/grouper

A simple batch processing facility

Primary LanguageClojureMIT LicenseMIT

grouper

grouper is a simple clojure library that provides an asynchronous batch processing facility that is crucial for building high-throughput applications.

Clojars Project

Rationale

There are cases where batch processing, i.e. processing multiple items at once instead of one at a time, can be very beneficial. A notable example is when we access remote server where network round-trip time of a request dominates the total response time.

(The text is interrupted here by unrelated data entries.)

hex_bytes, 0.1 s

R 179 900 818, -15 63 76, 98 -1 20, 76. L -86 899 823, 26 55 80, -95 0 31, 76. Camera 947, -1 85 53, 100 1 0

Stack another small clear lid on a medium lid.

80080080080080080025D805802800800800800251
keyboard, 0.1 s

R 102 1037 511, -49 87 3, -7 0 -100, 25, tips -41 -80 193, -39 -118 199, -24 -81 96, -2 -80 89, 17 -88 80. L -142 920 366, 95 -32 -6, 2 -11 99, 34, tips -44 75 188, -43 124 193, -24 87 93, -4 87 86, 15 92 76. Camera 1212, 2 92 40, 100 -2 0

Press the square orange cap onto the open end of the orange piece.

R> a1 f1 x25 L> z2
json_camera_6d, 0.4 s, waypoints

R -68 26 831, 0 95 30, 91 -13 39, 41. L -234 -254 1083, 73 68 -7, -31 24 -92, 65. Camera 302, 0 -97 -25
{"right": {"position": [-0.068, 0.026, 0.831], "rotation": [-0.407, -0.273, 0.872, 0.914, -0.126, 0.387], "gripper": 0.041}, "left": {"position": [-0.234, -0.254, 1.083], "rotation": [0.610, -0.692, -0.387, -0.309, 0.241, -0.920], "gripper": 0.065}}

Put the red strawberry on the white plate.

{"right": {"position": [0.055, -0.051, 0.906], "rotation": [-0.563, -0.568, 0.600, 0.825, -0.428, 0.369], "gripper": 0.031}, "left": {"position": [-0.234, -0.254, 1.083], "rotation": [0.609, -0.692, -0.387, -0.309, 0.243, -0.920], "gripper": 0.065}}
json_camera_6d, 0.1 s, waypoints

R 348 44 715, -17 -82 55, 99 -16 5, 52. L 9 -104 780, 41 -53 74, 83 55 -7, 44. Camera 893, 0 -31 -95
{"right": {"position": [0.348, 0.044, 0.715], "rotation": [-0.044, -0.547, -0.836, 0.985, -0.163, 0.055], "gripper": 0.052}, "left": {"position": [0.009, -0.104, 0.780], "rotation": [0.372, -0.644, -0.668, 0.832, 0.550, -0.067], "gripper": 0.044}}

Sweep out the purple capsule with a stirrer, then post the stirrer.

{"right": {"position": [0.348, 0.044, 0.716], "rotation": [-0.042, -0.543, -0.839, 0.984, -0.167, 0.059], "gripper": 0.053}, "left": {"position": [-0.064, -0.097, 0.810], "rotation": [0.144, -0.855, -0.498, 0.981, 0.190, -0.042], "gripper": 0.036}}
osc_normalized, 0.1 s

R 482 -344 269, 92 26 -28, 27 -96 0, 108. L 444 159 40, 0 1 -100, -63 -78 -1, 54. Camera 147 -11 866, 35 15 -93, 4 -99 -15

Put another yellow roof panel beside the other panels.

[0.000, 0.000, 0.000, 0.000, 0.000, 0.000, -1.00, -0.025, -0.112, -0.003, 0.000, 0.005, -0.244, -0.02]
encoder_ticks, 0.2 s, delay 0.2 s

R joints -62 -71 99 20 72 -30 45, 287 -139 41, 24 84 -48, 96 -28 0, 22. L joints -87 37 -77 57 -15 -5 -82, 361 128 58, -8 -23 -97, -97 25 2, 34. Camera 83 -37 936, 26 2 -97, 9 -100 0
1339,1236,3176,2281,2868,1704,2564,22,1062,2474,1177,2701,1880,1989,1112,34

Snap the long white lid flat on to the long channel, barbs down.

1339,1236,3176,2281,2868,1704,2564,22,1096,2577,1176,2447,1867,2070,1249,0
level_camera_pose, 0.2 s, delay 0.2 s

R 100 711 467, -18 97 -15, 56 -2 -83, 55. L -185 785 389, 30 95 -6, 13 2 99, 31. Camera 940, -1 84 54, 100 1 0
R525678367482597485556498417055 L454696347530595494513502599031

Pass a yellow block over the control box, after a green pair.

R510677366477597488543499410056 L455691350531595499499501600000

Consider the following example:

;;; Modeling the latency of remote database access
(defn db-insert
  [items]
  (let [latency-rtt 10 ; Network round-trip time between server and client
        latency-1   1] ; Time required for server to process a single item
    (Thread/sleep (+ latency-rtt
                     (* latency-1 (count items))))))

The server is capable of processing 1,000 items per second but if we send a request for each item one at a time, the total procesing time will be dominated by the network round-trip time.

;;; Serial execution
;;; (10 + 1 + a) * 1000 = 11,000+ ms
(time
  (dotimes [n 1000]
    (db-insert [n])))

A simple and effective solution to this problem is "batch processing". We can group multiple requests and send them in batches to greatly reduce the number of network round-trips.

;;; Batch execution
;;; (10 + 1 * 100) * 10 = 1,100+ ms
(time
  (doseq [batch (partition 100 (range 1000))]
    (db-insert batch)))

Alternatively, you can consider using multiple threads to hide the latency, but batch processing approach usually has the added benefit of considerably reducing the load on the server as it reduces the number of requests the server has to process. We also get a chance to locally pre-process the items to further lighten the burden; e.g. filtering duplicate idempotent operations.

However, it is often tedious and can be non-trivial to manually collect requests coming in at random intervals for batch processing while making it sure that each request is processed in a reasonable time-bound.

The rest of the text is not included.